В трех этажах этого дома Шоке чувствует себя затерянным и часто скучает по очаровательному виду на сад Тюильри, так долго ласкавшему его взор. И не странно ли? Деньги — а их теперь в его распоряжении много — лишили Шоке какой-то доли удовольствия, которое он раньше испытывал, роясь, выискивая и покупая полотна. Его восхищение Сезанном, Моне, Ренуаром ни в коем случае не ослабело. О нет! Когда Шоке приезжает в Лилль, свой родной город, кто-нибудь из друзей обычно приходит побеседовать с ним о лилльском светиле, художнике Каролюсе Дюране. «Каролюс Дюран! — восклицает Шоке. — Какой такой Каролюс Дюран? Честное слово, я никогда не слыхал в Париже этого имени. Вы уверены, что не ошибаетесь? Сезанн, Ренуар, Моне — вот имена художников, о которых говорит весь Париж, но о вашем Каролюсе — нет, вы, безусловно, заблуждаетесь!»
В Гатенвилле Сезанн пишет новый портрет своего друга Шоке в той манере, в какой сейчас предпочитает работать, и манере, когда модель имеет лишь одно основное назначение — дать предлог для анализа новых форм, сведенных к самому существенному, к почти геометрической простоте и построенных в строжайшем порядке. Но Сезанн не задерживается у Шоке. Художник собирается в Экс, к Гортензии, он должен повидать мать, Марию, Жа де Буффан, его уединенные холмы, вновь почувствовать спокойное, умиротворяющее величие родной провансальской земли. В душе у Сезанна больше нет иллюзий. Надо иметь много веры в себя и много оптимизма, чтобы в 47 лет в его обстоятельствах еще надеяться на вознаграждение в будущем.

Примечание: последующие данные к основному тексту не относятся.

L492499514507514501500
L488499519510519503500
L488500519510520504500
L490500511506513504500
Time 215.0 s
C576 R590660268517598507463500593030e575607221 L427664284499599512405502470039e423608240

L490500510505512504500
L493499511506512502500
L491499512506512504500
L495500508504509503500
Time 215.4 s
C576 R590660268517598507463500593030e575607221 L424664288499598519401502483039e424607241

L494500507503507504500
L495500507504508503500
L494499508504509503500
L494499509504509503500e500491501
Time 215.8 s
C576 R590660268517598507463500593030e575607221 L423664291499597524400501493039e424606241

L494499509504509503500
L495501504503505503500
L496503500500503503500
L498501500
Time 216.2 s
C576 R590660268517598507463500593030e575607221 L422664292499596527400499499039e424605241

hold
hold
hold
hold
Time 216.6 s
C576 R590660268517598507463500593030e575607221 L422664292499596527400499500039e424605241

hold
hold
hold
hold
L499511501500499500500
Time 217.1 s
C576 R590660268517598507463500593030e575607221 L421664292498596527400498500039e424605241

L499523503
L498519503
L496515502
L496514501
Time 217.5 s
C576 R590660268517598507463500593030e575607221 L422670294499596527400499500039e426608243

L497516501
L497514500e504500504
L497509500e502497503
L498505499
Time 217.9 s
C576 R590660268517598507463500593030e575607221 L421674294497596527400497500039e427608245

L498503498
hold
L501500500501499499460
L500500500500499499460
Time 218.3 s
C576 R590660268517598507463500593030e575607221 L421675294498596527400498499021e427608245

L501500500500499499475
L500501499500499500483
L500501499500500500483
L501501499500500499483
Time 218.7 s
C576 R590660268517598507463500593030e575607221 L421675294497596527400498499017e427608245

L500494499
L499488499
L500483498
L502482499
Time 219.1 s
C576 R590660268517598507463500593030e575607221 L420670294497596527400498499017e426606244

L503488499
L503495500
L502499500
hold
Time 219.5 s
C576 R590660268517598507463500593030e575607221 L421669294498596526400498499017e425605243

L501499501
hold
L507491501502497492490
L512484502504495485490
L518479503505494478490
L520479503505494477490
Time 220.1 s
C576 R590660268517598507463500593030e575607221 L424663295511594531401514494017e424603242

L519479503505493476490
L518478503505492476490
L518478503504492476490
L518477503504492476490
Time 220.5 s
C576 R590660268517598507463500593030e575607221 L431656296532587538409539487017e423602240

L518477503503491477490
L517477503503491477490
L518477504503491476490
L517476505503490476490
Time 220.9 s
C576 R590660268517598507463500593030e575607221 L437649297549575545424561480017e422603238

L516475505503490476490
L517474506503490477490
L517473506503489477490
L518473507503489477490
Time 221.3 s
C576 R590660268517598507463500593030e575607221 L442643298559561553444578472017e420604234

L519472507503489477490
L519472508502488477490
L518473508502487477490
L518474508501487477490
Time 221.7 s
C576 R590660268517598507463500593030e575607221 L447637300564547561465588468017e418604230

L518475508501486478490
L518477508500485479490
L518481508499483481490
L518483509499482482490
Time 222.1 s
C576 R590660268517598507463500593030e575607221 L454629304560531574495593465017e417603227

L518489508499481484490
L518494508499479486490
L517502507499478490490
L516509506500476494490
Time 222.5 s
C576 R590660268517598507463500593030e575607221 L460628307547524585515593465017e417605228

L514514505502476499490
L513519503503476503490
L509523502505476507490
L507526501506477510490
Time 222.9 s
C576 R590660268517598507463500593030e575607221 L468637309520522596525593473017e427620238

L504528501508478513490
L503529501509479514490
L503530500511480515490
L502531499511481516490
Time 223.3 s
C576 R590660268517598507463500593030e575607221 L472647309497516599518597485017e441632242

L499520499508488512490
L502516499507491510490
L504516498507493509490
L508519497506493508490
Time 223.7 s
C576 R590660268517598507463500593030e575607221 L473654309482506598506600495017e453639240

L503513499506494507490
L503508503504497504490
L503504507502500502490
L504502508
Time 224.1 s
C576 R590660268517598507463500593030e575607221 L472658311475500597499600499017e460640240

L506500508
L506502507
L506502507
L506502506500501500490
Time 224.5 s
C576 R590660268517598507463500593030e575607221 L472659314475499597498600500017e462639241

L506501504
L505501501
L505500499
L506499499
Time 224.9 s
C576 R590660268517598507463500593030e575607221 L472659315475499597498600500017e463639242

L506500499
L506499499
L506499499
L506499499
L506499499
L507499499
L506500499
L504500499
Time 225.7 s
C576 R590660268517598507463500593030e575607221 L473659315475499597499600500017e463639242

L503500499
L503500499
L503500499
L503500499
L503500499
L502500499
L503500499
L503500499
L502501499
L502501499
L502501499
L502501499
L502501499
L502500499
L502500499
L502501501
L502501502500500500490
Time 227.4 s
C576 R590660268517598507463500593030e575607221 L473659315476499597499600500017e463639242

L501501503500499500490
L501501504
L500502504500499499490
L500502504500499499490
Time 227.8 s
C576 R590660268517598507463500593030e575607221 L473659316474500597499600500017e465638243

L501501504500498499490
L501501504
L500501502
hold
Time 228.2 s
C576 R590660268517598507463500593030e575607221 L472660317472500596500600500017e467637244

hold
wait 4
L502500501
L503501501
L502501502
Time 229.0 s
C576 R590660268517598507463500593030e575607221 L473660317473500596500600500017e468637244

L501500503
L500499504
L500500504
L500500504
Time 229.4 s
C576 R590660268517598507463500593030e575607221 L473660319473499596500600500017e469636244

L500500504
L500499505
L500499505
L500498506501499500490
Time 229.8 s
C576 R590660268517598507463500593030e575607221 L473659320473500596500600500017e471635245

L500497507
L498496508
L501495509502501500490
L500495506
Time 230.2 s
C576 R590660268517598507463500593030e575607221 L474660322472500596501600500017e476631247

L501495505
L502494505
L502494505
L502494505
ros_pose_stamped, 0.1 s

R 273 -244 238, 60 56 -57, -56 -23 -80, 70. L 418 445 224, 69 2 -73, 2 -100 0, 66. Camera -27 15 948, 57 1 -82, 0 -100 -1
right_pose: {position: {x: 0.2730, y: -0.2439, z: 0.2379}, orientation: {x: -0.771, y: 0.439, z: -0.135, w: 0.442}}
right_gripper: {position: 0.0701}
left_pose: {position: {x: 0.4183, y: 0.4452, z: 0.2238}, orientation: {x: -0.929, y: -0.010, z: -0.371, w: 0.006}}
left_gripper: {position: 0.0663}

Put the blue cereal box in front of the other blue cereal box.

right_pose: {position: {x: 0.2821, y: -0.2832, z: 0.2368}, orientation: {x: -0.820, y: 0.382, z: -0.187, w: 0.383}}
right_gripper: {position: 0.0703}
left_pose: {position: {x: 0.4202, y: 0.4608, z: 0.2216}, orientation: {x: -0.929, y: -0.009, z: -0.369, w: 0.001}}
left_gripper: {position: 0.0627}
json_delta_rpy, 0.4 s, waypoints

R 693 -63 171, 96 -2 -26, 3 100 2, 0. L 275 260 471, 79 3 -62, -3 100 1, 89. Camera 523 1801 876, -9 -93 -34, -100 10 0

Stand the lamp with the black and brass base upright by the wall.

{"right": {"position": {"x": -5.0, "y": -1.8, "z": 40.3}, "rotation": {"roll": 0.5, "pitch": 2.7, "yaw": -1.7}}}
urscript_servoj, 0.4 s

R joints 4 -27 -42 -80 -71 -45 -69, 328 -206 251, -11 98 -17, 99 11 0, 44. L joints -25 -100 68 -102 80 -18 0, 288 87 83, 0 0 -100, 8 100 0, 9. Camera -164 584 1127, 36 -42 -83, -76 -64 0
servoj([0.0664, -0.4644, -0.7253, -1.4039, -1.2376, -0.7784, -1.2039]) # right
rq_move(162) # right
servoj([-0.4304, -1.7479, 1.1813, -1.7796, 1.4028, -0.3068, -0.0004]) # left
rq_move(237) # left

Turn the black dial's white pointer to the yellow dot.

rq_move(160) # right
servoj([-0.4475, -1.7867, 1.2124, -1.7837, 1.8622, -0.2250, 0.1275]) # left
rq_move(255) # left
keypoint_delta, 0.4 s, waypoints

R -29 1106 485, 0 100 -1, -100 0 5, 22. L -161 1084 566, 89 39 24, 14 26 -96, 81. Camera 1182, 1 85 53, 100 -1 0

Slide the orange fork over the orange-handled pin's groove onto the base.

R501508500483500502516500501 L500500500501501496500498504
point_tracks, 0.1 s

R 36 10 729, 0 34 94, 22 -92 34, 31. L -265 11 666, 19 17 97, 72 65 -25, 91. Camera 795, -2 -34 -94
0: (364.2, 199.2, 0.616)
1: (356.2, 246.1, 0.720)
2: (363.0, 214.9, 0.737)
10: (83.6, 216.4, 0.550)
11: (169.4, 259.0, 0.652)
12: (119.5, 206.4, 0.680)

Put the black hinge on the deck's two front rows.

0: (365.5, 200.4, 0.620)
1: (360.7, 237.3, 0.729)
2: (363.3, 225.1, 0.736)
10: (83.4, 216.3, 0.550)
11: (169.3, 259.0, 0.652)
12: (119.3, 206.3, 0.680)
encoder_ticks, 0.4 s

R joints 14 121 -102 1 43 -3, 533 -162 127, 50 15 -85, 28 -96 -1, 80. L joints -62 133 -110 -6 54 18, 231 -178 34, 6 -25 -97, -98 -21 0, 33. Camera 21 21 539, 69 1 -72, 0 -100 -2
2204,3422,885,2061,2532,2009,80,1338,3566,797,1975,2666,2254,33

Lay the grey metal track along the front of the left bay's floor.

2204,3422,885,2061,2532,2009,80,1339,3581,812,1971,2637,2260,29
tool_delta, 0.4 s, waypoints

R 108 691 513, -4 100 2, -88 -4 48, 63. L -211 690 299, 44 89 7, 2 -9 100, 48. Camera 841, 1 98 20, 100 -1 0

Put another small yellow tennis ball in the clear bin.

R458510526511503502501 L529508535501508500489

Если он продолжает писать, то единственно из обостренной потребности, из рокового влечения к игре красок. Он изверился. Его полотна обречены на безвестность, на трагическую судьбу незавершенных произведений, на то полное забвение, которому подвергаются вещи, когда люди к ним равнодушны. Что еще он может ждать от будущего? Ни слова добряка Танги, ни Писсарро, ни слова несчастного Гогена или безумца Ван-Гога, ни восхищение этого чудесного Шоке не могут ничего изменить в его судьбе. Золя в своем романе «Творчество» несколькими фразами заклеймил бесполезность подобных восторгов, высмеял энтузиазм Шоке и тот благоговейный трепет, с каким он уносит к себе полотна Сезанна — «полотна сумасшедшего, которые он повесит у себя рядом с картинами замечательных мастеров».